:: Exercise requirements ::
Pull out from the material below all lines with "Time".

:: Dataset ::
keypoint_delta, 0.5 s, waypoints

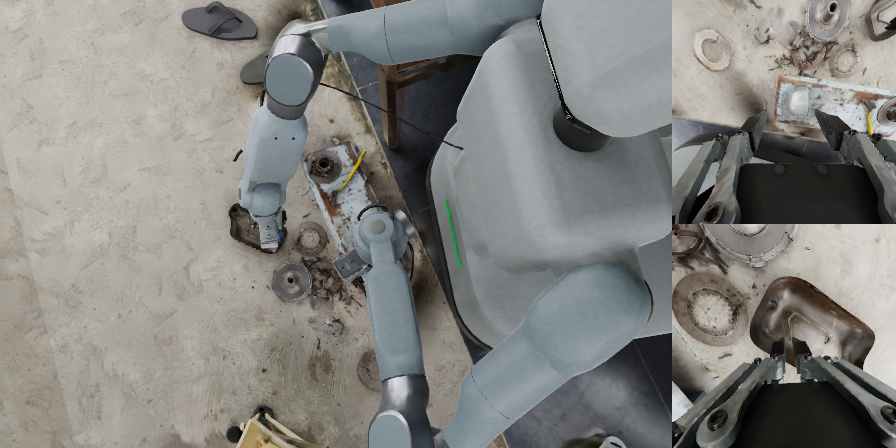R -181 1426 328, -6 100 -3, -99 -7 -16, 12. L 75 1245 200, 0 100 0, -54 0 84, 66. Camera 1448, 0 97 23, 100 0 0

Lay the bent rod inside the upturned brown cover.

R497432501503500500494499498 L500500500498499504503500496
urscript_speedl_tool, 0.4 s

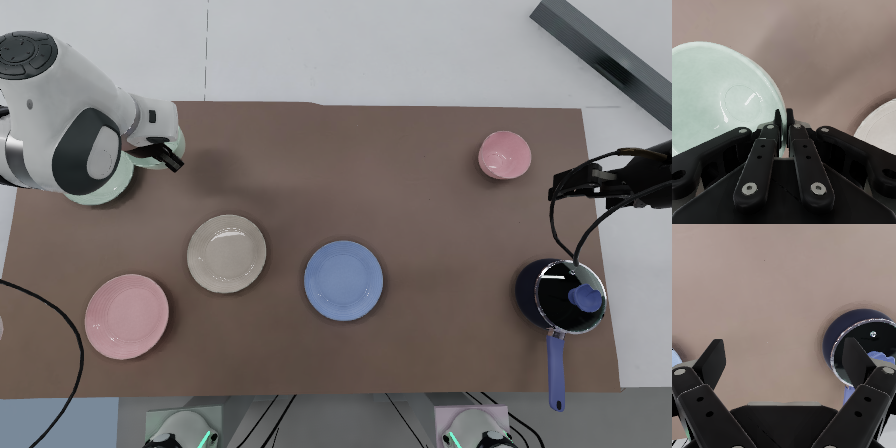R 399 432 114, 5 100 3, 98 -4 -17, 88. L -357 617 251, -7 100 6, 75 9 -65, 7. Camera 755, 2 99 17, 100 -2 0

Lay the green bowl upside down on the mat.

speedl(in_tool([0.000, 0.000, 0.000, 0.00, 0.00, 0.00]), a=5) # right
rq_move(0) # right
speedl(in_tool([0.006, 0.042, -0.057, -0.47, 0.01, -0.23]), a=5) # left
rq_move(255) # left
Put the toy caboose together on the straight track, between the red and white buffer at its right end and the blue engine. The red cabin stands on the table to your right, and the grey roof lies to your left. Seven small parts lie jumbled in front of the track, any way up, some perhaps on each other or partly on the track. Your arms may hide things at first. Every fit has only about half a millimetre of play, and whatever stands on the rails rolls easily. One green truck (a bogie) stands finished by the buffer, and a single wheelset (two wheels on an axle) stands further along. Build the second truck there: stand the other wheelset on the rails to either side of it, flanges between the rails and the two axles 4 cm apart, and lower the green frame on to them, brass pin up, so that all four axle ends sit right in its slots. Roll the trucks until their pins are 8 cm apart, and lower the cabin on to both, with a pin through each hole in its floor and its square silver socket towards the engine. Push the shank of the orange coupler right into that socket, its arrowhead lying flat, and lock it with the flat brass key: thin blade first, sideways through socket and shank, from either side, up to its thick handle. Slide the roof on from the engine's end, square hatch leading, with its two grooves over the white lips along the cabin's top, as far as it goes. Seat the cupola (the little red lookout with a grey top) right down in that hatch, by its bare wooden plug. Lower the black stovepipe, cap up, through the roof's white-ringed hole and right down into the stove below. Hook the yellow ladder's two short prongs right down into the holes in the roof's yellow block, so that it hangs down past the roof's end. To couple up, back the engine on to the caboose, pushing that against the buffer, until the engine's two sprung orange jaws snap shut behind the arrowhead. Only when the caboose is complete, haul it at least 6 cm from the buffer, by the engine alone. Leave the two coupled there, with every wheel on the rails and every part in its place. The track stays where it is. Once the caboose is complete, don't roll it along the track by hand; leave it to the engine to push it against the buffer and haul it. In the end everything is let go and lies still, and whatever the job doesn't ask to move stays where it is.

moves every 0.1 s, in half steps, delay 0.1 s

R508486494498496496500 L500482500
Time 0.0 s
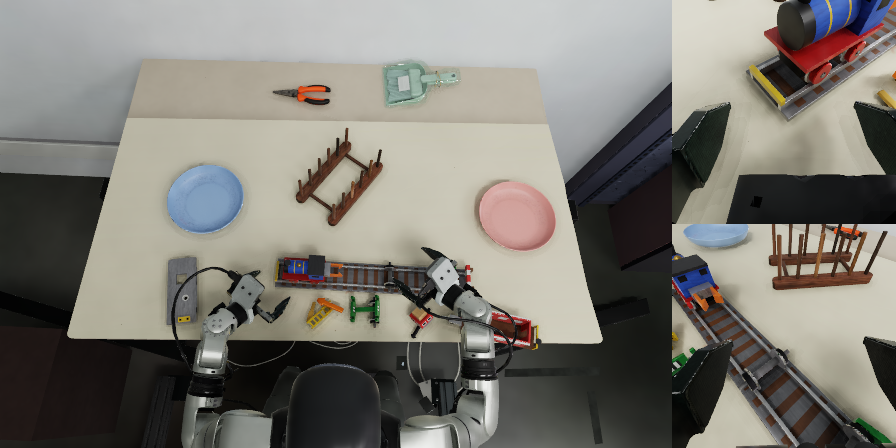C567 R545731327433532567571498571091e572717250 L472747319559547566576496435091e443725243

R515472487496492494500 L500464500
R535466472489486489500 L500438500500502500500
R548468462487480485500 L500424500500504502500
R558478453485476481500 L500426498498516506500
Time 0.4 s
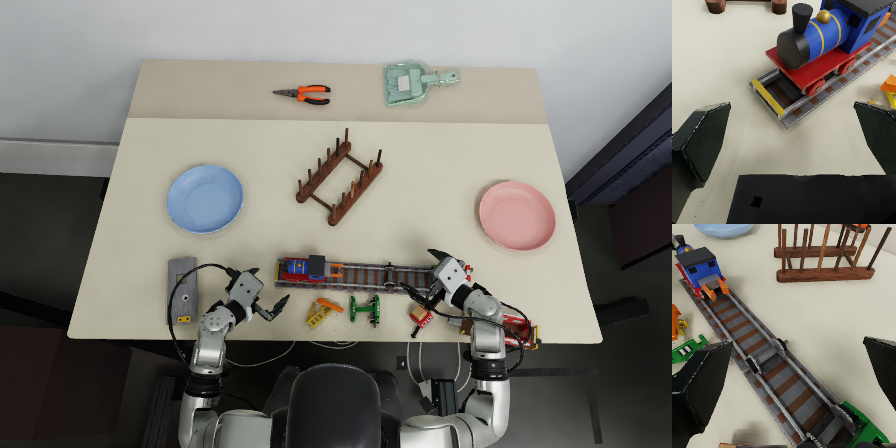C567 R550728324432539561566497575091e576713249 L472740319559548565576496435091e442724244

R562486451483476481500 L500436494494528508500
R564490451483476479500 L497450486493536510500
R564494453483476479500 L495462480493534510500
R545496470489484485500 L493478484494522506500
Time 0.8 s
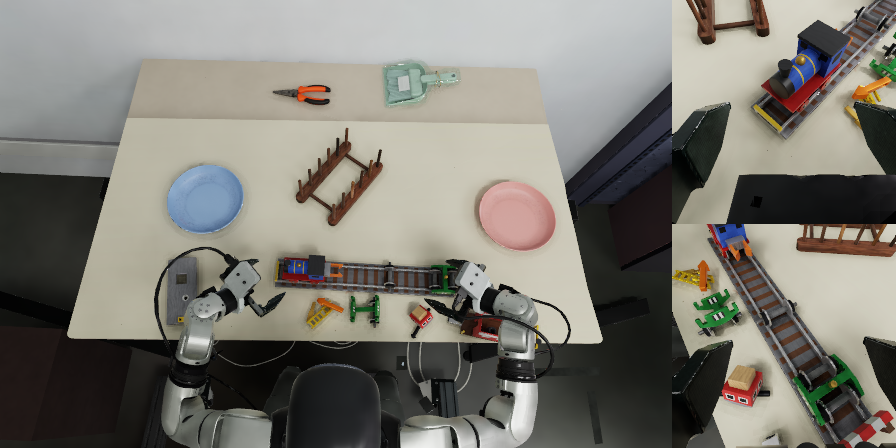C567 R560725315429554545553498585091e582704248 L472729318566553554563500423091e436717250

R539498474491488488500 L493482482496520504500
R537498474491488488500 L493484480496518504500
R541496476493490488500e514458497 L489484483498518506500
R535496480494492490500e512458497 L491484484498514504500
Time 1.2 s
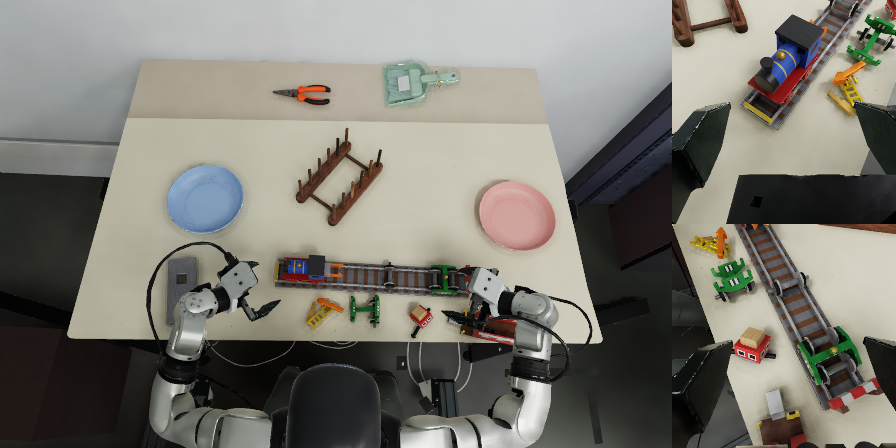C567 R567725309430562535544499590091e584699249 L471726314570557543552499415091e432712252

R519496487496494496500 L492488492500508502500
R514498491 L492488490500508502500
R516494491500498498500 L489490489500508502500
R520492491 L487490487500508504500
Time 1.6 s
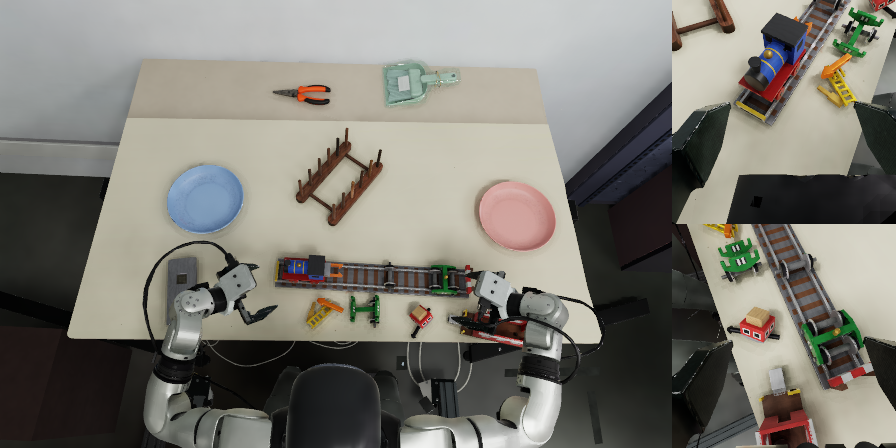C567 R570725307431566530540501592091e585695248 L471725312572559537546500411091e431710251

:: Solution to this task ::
Time 0.0 s
Time 0.4 s
Time 0.8 s
Time 1.2 s
Time 1.6 s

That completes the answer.